The Borrowers Afield by Mary Norton
Author:Mary Norton
Language: eng
Format: mobi, epub, pdf
Published: 0101-01-01T06:00:00+00:00
“I wouldn’t touch it,” cried Arrietty indignantly. She rose to her feet, brushing down her skirt. “Poor thing,” she said, referring to the field mouse, “and I think you’re horrid,” she said, referring to him.
“Who isn’t?” remarked Spiller, and reached above his head for his quiver.
“Let me look,” begged Arrietty, turning back, suddenly curious.
He passed it to her: it was made, she saw, of a glove finger—the thickish leather of a country glove; the arrows were dry pine-needles, tipped with black-thorn.
“How do you stick the thorns to the shaft?” she asked.
“Wild plum gum,” replied Spiller.
“Are they poisoned?” asked Arrietty.
“No,” said Spiller. “Fair’s fair. Hit or miss. They got to eat—I got to eat. And I kill ‘em quicker than an owl does. Nor I don’t eat so many.” It was quite a long speech for Spiller. He slung his quiver over his shoulder and turned away. “I’m going,” he said.

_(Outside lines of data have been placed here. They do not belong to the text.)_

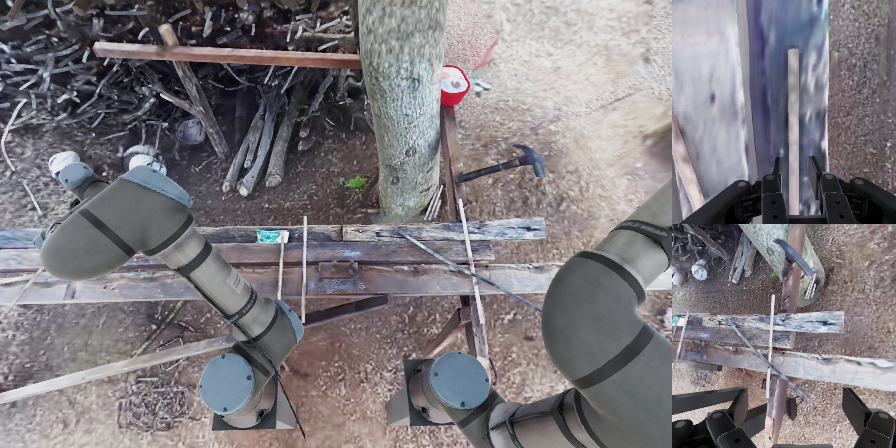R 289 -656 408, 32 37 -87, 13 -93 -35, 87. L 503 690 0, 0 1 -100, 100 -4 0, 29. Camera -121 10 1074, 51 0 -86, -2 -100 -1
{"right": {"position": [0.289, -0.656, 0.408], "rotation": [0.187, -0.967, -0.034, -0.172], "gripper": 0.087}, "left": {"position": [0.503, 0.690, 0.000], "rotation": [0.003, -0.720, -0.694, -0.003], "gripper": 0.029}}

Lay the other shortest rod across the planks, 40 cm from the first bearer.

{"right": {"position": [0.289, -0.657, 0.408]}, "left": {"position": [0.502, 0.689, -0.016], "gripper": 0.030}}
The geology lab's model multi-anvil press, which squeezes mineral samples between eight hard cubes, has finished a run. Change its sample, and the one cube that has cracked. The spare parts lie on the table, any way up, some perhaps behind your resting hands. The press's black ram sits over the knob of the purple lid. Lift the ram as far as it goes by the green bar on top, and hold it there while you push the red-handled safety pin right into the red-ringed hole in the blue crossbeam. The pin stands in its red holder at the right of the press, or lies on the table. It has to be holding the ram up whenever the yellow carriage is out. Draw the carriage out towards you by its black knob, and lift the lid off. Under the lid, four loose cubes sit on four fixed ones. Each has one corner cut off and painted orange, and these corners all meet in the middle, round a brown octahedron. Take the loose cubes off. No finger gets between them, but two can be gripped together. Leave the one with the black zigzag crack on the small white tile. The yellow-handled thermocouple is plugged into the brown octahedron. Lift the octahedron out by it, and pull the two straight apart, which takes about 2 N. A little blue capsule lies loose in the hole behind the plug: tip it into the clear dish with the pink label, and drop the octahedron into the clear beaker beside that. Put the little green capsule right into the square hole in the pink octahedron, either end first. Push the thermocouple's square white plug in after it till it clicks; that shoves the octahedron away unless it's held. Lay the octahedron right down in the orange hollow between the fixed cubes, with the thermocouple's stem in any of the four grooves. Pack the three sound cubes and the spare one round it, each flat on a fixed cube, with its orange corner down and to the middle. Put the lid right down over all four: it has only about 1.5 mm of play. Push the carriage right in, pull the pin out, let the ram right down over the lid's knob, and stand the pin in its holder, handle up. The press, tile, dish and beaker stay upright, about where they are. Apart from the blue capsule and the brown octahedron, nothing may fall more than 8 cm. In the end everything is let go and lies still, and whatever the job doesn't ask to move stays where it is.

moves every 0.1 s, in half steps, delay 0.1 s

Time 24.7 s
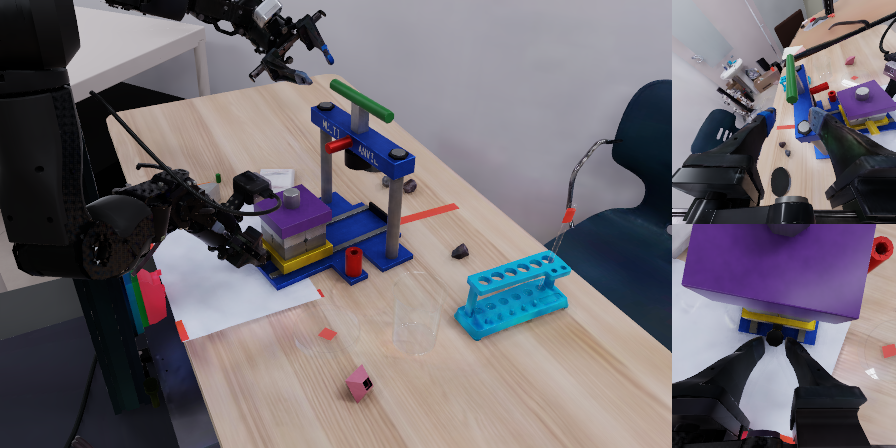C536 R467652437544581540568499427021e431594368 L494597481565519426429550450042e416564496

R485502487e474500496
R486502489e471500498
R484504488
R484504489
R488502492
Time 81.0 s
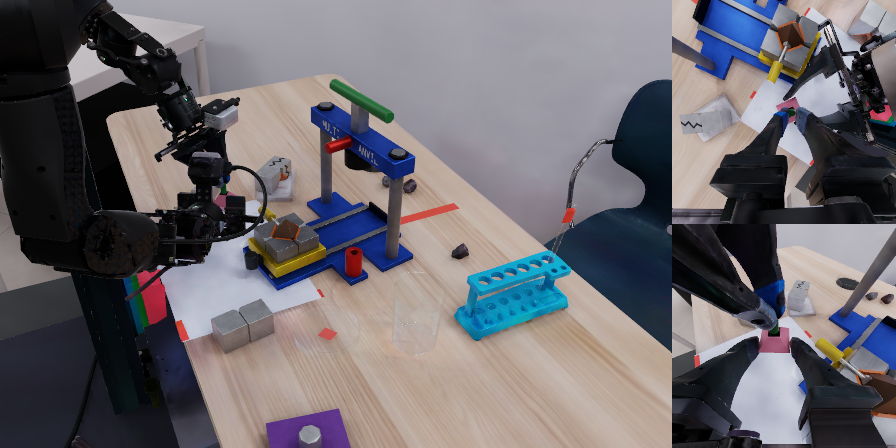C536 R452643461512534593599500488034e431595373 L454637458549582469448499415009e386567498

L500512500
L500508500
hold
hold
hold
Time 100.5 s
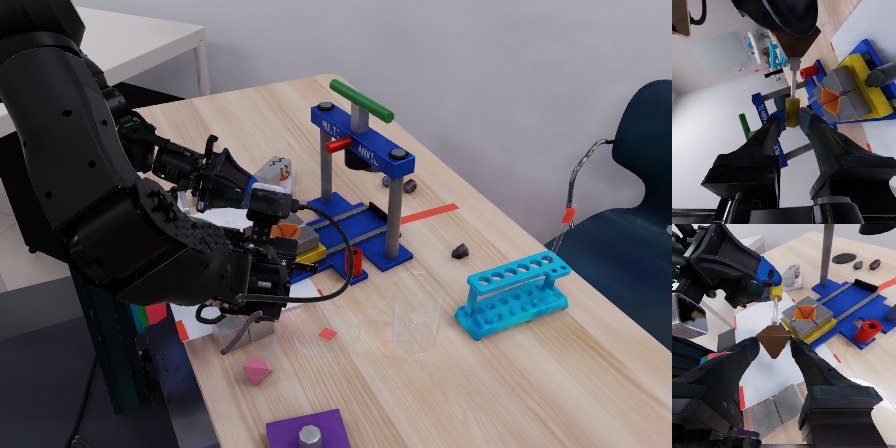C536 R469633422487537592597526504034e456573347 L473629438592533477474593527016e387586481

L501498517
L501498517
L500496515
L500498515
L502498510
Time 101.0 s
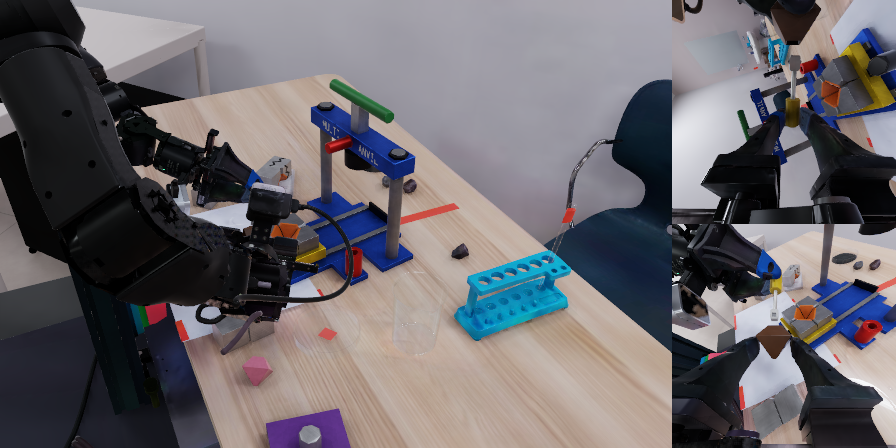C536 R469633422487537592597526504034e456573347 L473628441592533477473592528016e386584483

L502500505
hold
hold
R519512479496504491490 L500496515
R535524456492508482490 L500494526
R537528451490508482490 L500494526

Arrietty scrambled quickly down the bank. “So am I,” she told him.
They walked along in the dry ditch together. Spiller, she noticed, as he walked glanced sharply about him: the bright black eyes were never still. Sometimes, at a slight rustle in grass or hedge, he would become motionless: there would be no tensing of muscles—he would just cease to move. On such occasions, Arrietty realized, he exactly matched his background. Once he dived into a clump of dead bracken and came out again with a struggling insect.
“Here you are,” he said and Arrietty, staring, saw some kind of angry beetle.
“What is it?” she asked.
“A cricket. They’re nice. Take it.”
“To eat?” asked Arrietty, aghast.
“Eat? No. You take it home and keep it. Sings a treat,” he added.
Arrietty hesitated. “You carry it,” she said, without committing herself.
When they came abreast of the alcove, Arrietty looked up and saw that Homily, tired of waiting, had dozed off. She was sitting on the sunlit sand and had slumped against the boot.
“Mother—” she called softly from below and Homily woke at once. “Here’s Spiller…” Arrietty went on, a trifle uncertainly.
“Here’s what?” asked Homily, without interest. “Did you get the horse hair?”
Arrietty glancing sideways at Spiller saw that he was in one of his stillnesses and had become invisible. “It’s my mother,” she whispered. “Speak to her. Go on.”
Homily, hearing a whisper, peered down, screwing her eyelids against the setting sun.
“What shall I say?” asked Spiller. Then, clearing his voice, he made an effort. “I got a cricket,” he said. Homily screamed: it took her a moment to add the dun-colored patches together into the shapes of face, eyes and hands; it was to Homily as though the grass had spoken.
“What ever is it?” she gasped. “Oh, my goodness gracious, Arrietty, whatever have you got there?”
“It’s a cricket” said Spiller again, but it was not to this insect Homily referred.
“It’s Spiller,” Arrietty repeated more loudly, and in an aside she whispered to Spiller, “Drop that dead thing and come on up….”
Spiller not only dropped the field mouse but a fleeting echo of some dim, half-forgotten code must have flicked his memory, and he laid aside his bow as well.